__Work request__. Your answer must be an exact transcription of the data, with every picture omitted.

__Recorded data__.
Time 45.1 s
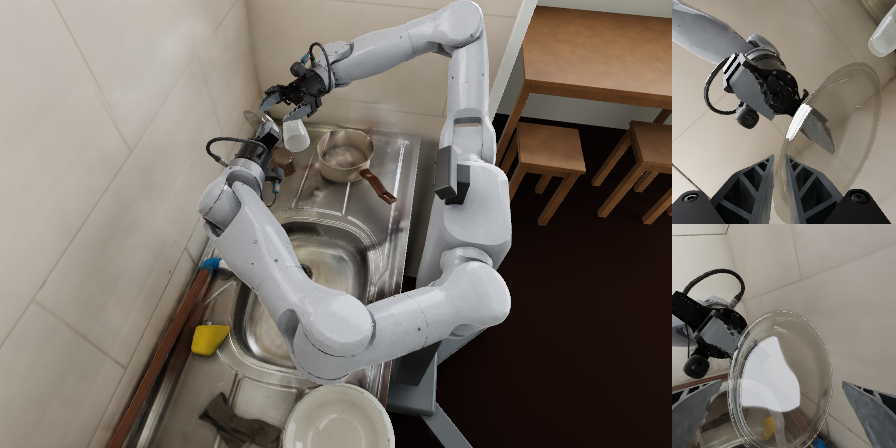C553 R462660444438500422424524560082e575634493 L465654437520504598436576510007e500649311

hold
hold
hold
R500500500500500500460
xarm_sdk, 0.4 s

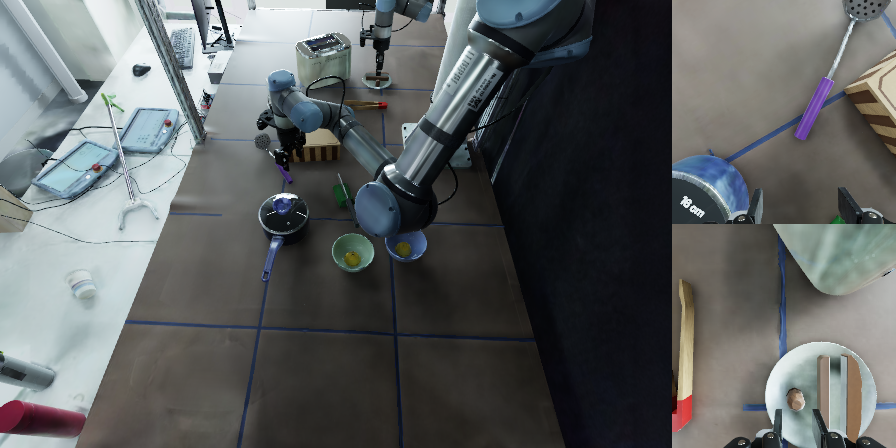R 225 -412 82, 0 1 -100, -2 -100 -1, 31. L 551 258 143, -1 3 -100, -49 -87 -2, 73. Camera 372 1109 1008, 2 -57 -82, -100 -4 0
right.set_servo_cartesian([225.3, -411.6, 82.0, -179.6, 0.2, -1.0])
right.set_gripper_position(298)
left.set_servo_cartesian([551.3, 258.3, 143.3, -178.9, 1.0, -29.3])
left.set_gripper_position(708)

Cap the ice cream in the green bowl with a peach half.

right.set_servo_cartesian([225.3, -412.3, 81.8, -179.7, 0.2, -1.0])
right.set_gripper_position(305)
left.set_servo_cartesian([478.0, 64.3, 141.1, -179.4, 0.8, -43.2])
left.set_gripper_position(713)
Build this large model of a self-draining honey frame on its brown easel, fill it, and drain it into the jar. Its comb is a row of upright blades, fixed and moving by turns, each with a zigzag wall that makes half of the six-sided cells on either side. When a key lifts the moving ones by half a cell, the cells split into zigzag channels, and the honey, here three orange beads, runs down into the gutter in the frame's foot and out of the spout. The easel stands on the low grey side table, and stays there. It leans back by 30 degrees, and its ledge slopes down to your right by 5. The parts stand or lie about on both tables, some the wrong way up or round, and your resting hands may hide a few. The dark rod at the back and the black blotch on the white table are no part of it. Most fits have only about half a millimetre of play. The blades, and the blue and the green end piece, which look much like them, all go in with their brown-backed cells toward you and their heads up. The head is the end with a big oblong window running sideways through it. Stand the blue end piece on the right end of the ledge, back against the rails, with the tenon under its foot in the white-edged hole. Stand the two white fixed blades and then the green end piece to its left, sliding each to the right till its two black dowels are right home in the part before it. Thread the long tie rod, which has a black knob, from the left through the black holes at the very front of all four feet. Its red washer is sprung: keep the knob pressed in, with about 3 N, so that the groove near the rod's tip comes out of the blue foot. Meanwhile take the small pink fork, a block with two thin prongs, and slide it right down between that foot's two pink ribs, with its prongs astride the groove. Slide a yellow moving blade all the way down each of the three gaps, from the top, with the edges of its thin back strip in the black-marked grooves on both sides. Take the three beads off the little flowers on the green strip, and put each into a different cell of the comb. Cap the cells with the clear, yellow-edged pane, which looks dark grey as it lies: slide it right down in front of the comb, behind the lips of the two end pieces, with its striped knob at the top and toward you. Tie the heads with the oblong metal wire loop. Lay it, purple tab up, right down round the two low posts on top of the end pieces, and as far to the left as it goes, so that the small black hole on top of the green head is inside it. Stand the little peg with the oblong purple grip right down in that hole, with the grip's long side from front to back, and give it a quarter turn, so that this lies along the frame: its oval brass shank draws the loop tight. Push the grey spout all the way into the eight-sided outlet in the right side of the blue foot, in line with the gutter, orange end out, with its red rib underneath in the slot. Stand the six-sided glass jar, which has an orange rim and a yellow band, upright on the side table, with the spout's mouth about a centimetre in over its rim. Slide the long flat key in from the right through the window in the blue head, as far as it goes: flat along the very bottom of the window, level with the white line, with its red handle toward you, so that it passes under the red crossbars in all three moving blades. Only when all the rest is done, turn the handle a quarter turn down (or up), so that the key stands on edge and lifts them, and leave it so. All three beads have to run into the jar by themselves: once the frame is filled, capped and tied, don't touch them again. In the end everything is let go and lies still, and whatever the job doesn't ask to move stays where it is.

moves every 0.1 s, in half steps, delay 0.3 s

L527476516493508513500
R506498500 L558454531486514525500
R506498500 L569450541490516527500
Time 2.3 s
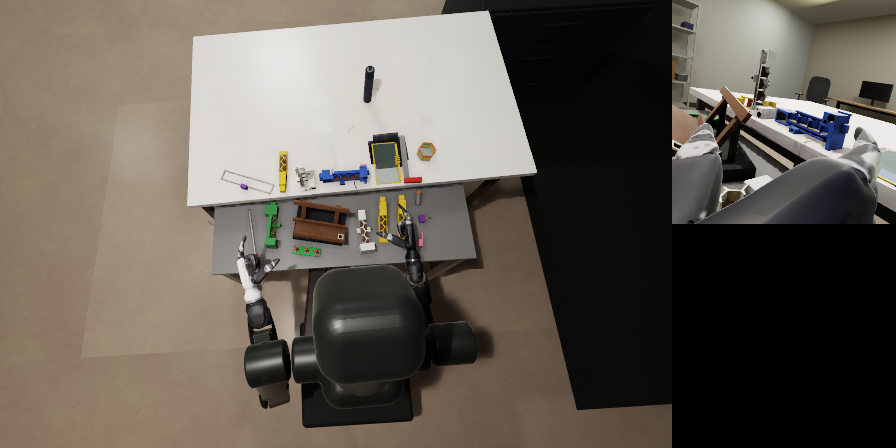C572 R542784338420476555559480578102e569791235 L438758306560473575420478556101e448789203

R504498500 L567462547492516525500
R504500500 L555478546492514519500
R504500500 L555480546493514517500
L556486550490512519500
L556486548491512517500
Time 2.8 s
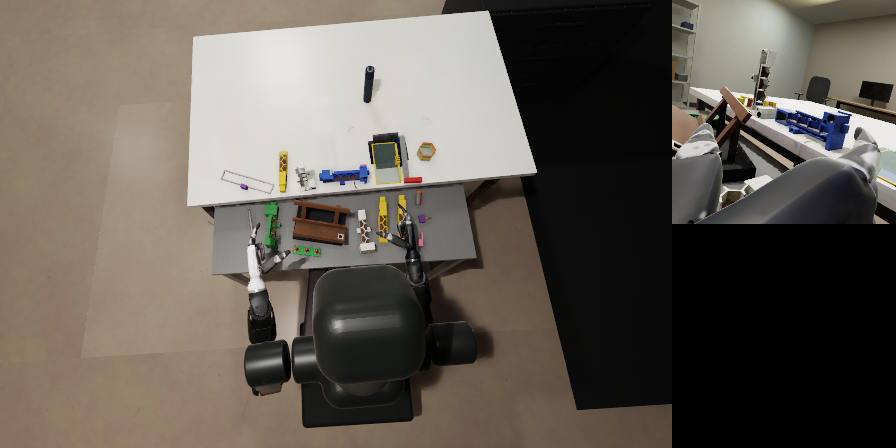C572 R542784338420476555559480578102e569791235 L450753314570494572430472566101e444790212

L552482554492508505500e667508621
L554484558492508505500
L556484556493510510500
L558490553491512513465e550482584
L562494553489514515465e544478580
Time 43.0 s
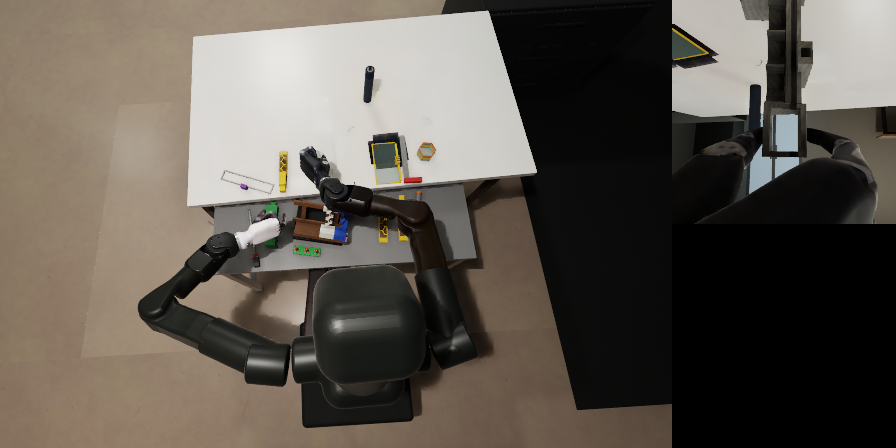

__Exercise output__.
Time 45.1 s
C553 R462660444438500422424524560082e575634493 L465654437520504598436576510007e500649311

hold
hold
hold
R500500500500500500460
xarm_sdk, 0.4 s

R 225 -412 82, 0 1 -100, -2 -100 -1, 31. L 551 258 143, -1 3 -100, -49 -87 -2, 73. Camera 372 1109 1008, 2 -57 -82, -100 -4 0
right.set_servo_cartesian([225.3, -411.6, 82.0, -179.6, 0.2, -1.0])
right.set_gripper_position(298)
left.set_servo_cartesian([551.3, 258.3, 143.3, -178.9, 1.0, -29.3])
left.set_gripper_position(708)

Cap the ice cream in the green bowl with a peach half.

right.set_servo_cartesian([225.3, -412.3, 81.8, -179.7, 0.2, -1.0])
right.set_gripper_position(305)
left.set_servo_cartesian([478.0, 64.3, 141.1, -179.4, 0.8, -43.2])
left.set_gripper_position(713)
Build this large model of a self-draining honey frame on its brown easel, fill it, and drain it into the jar. Its comb is a row of upright blades, fixed and moving by turns, each with a zigzag wall that makes half of the six-sided cells on either side. When a key lifts the moving ones by half a cell, the cells split into zigzag channels, and the honey, here three orange beads, runs down into the gutter in the frame's foot and out of the spout. The easel stands on the low grey side table, and stays there. It leans back by 30 degrees, and its ledge slopes down to your right by 5. The parts stand or lie about on both tables, some the wrong way up or round, and your resting hands may hide a few. The dark rod at the back and the black blotch on the white table are no part of it. Most fits have only about half a millimetre of play. The blades, and the blue and the green end piece, which look much like them, all go in with their brown-backed cells toward you and their heads up. The head is the end with a big oblong window running sideways through it. Stand the blue end piece on the right end of the ledge, back against the rails, with the tenon under its foot in the white-edged hole. Stand the two white fixed blades and then the green end piece to its left, sliding each to the right till its two black dowels are right home in the part before it. Thread the long tie rod, which has a black knob, from the left through the black holes at the very front of all four feet. Its red washer is sprung: keep the knob pressed in, with about 3 N, so that the groove near the rod's tip comes out of the blue foot. Meanwhile take the small pink fork, a block with two thin prongs, and slide it right down between that foot's two pink ribs, with its prongs astride the groove. Slide a yellow moving blade all the way down each of the three gaps, from the top, with the edges of its thin back strip in the black-marked grooves on both sides. Take the three beads off the little flowers on the green strip, and put each into a different cell of the comb. Cap the cells with the clear, yellow-edged pane, which looks dark grey as it lies: slide it right down in front of the comb, behind the lips of the two end pieces, with its striped knob at the top and toward you. Tie the heads with the oblong metal wire loop. Lay it, purple tab up, right down round the two low posts on top of the end pieces, and as far to the left as it goes, so that the small black hole on top of the green head is inside it. Stand the little peg with the oblong purple grip right down in that hole, with the grip's long side from front to back, and give it a quarter turn, so that this lies along the frame: its oval brass shank draws the loop tight. Push the grey spout all the way into the eight-sided outlet in the right side of the blue foot, in line with the gutter, orange end out, with its red rib underneath in the slot. Stand the six-sided glass jar, which has an orange rim and a yellow band, upright on the side table, with the spout's mouth about a centimetre in over its rim. Slide the long flat key in from the right through the window in the blue head, as far as it goes: flat along the very bottom of the window, level with the white line, with its red handle toward you, so that it passes under the red crossbars in all three moving blades. Only when all the rest is done, turn the handle a quarter turn down (or up), so that the key stands on edge and lifts them, and leave it so. All three beads have to run into the jar by themselves: once the frame is filled, capped and tied, don't touch them again. In the end everything is let go and lies still, and whatever the job doesn't ask to move stays where it is.

moves every 0.1 s, in half steps, delay 0.3 s

L527476516493508513500
R506498500 L558454531486514525500
R506498500 L569450541490516527500
Time 2.3 s
C572 R542784338420476555559480578102e569791235 L438758306560473575420478556101e448789203

R504498500 L567462547492516525500
R504500500 L555478546492514519500
R504500500 L555480546493514517500
L556486550490512519500
L556486548491512517500
Time 2.8 s
C572 R542784338420476555559480578102e569791235 L450753314570494572430472566101e444790212

L552482554492508505500e667508621
L554484558492508505500
L556484556493510510500
L558490553491512513465e550482584
L562494553489514515465e544478580
Time 43.0 s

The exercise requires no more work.